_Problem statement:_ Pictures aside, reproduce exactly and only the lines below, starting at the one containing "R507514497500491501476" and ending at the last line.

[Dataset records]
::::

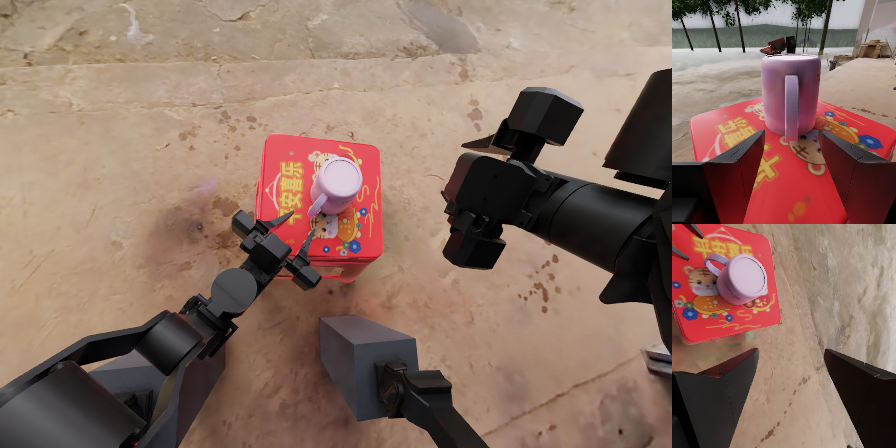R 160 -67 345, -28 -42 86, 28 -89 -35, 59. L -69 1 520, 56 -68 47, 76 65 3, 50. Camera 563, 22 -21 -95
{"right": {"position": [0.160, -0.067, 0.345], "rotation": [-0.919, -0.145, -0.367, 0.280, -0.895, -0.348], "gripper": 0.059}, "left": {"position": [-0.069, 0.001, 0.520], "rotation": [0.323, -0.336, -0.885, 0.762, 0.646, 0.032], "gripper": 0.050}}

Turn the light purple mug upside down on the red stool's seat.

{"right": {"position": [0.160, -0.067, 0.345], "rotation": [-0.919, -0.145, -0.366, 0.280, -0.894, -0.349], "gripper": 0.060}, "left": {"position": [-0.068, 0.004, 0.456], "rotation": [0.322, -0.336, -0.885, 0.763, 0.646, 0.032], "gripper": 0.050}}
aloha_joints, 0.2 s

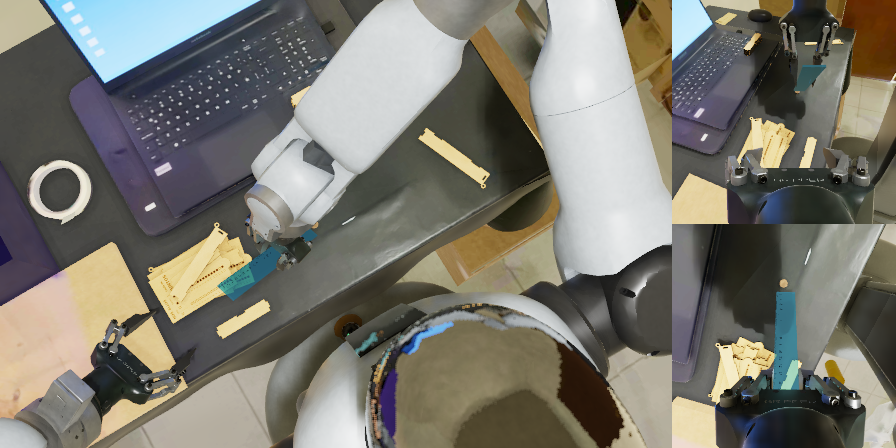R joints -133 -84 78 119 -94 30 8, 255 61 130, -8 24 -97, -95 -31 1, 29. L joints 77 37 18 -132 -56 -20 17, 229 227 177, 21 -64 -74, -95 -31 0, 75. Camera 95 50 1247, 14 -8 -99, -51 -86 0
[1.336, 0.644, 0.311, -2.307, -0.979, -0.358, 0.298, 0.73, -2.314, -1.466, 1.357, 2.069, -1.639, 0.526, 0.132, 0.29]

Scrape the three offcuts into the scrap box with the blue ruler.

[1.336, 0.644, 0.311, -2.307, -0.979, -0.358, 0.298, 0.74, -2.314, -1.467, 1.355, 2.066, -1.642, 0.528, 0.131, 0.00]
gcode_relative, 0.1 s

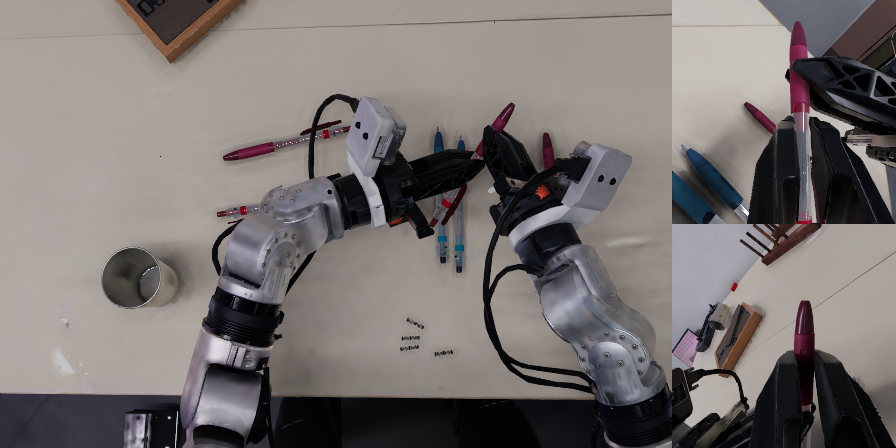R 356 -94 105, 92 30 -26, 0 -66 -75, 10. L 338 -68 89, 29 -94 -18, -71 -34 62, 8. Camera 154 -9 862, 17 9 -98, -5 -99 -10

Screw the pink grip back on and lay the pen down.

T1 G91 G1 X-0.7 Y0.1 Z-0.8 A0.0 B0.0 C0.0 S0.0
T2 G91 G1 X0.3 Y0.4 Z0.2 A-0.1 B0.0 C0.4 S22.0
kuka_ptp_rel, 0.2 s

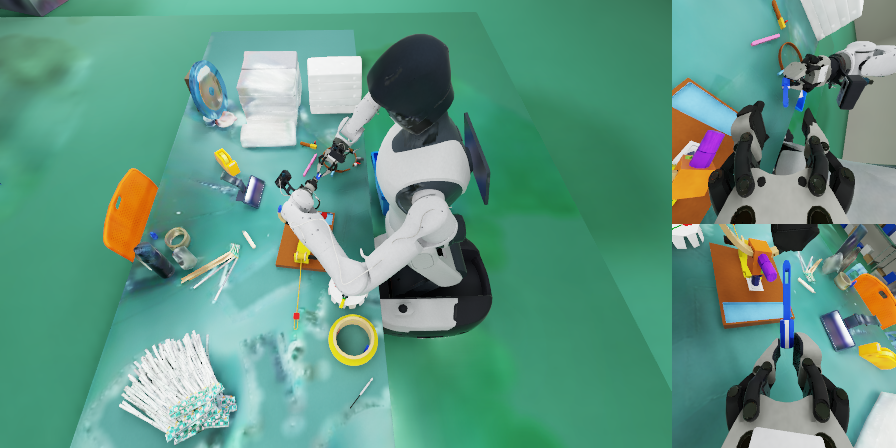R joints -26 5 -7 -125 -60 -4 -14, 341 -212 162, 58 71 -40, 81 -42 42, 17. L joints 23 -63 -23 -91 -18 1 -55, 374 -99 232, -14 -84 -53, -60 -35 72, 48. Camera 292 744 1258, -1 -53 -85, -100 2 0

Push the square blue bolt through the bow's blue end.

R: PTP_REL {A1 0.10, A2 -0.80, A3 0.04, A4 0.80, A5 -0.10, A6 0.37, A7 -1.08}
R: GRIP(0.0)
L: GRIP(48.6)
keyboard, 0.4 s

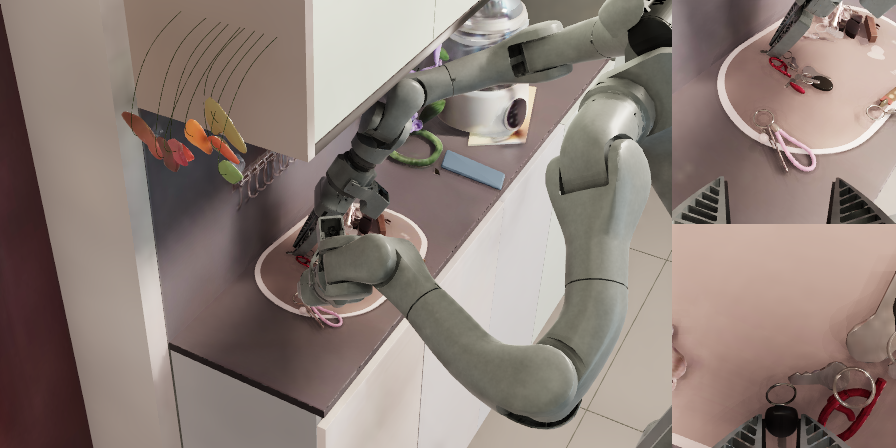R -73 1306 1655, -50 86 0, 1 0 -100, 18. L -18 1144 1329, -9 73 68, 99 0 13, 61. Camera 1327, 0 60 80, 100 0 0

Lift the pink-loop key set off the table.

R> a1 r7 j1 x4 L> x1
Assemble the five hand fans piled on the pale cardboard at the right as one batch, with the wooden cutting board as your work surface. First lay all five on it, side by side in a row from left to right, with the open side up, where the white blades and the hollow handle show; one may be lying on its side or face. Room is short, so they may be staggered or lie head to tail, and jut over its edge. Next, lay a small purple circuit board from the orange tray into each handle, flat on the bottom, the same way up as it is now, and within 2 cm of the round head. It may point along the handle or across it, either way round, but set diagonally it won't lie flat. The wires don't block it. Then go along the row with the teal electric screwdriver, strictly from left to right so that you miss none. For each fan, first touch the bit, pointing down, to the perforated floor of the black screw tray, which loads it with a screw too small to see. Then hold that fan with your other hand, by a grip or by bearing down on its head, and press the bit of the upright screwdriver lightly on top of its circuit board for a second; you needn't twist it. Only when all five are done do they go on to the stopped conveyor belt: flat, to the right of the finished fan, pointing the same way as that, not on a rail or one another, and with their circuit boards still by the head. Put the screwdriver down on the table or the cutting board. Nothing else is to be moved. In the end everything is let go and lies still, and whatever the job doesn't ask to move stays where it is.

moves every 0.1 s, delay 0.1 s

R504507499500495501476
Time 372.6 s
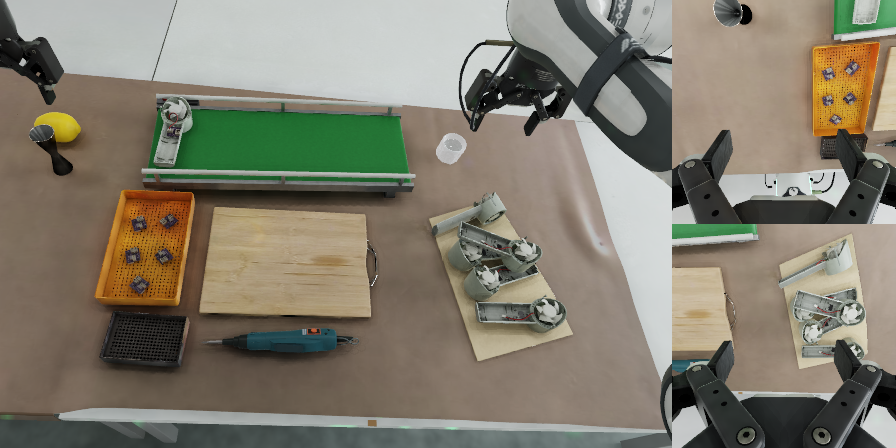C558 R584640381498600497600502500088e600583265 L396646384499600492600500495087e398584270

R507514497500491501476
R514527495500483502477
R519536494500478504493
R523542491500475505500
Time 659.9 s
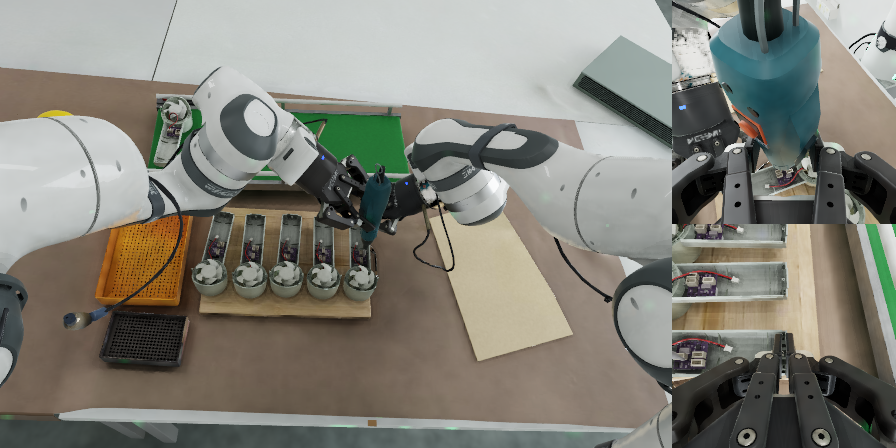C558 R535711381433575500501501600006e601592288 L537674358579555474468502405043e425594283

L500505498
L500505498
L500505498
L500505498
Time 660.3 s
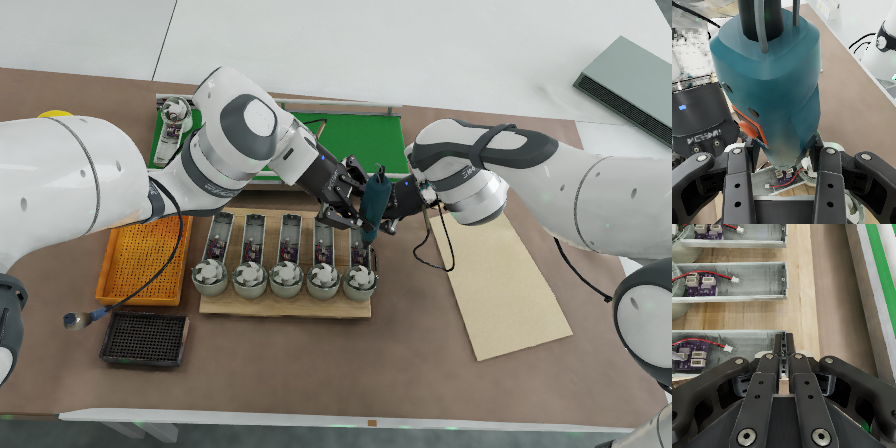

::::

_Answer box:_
R507514497500491501476
R514527495500483502477
R519536494500478504493
R523542491500475505500
Time 659.9 s
C558 R535711381433575500501501600006e601592288 L537674358579555474468502405043e425594283

L500505498
L500505498
L500505498
L500505498
Time 660.3 s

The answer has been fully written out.